Hi Team,
There is ongoing work to bring Flink Table Maintenance to Iceberg [1]. We
already merged the main infrastructure and are currently working on
implementing the data file rewrite [2]. During the implementation we found
that part of the compaction planning implemented for Spark compaction,
could and should, be reused in Flink as well. Created a PR [3] to bring
those changes to the core Iceberg.
The main changes in the API:
- We need to separate the companction planning from the rewrite execution
- The planning would collect the files to be compacted and organize
them to compaction tasks/groups. This could be reused (in the same way as
the query planning)
- The rewrite would actually execute the rewrite. This needs to
contain engine specific code, so we need to have separate implementation
for in for the separate engines
- We need to decide on the new compaction planning API
The planning currently generates the data for multiple levels:
1. Plan level
- Statistics about the plan:
- Total group count
- Group count in a partition
- Target file size
- Output specification id - only relevant in case of the data rewrite
plan
2. Group level
- General group info
- Global index
- Partition index
- Partition value
- List of tasks to read the data
- Split size - reader input split size when rewriting (Spark
specific)
- Number of expected output files - used to calculate shuffling
partition numbers (Spark specific)
I see the following decision points:
- Data organization:
1. Plan is the 'result' - everything below that is only organized
based on the multiplicity of the data. So if some value applies to every
group, then that value belongs to the 'global' plan variables. If a value
is different for every group, then that value belongs to the
group (current
code)
2. The group should contain every information which is required for a
single job. So the job (executor) only receives a single group and every
other bit of information is global.
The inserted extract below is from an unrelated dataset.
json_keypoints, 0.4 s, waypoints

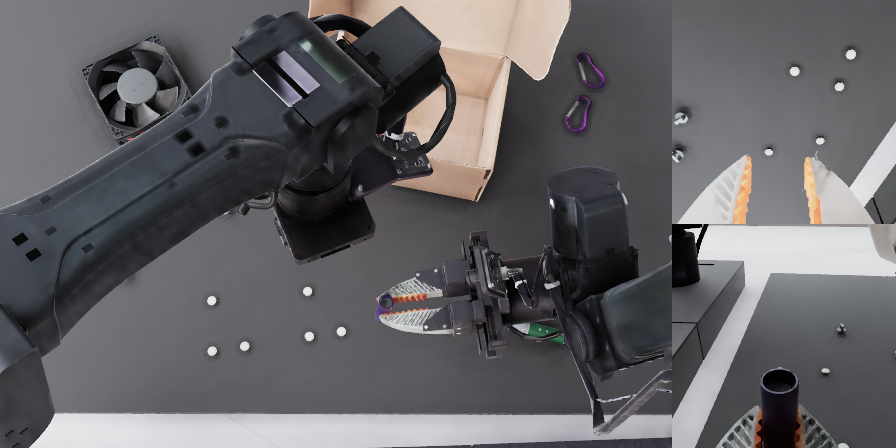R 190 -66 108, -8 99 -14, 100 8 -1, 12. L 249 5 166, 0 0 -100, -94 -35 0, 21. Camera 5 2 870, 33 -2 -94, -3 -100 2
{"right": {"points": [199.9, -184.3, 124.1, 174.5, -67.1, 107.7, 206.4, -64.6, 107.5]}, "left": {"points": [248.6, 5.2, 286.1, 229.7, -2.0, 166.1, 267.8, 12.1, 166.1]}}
The drawback is that some information
is duplicated, but cleaner on the executor side.
- Parameter handling:
1. Use string maps, like we do with the FileRewriter.options - this
allows for more generic API which will be more stable
2. Use typed, named parameters - when the API is changing the users
might have breaking code, but could easily spot the changes
- Engine specific parameter handling:
1. We generate a common set of parameters
2. Engines get the whole compaction configuration, and can have their
own parameter generators
Currently I am leaning towards:
- Data organization - 2 - group should contain every information
- Parameter handling - 2 - specific types and named parameters
- Engine specific parameters - 1 - create a common set of parameters
Your thoughts?
Thanks,
Peter
[1] - https://github.com/apache/iceberg/issues/10264
[2] - https://github.com/apache/iceberg/pull/11497
[3] - https://github.com/apache/iceberg/pull/11513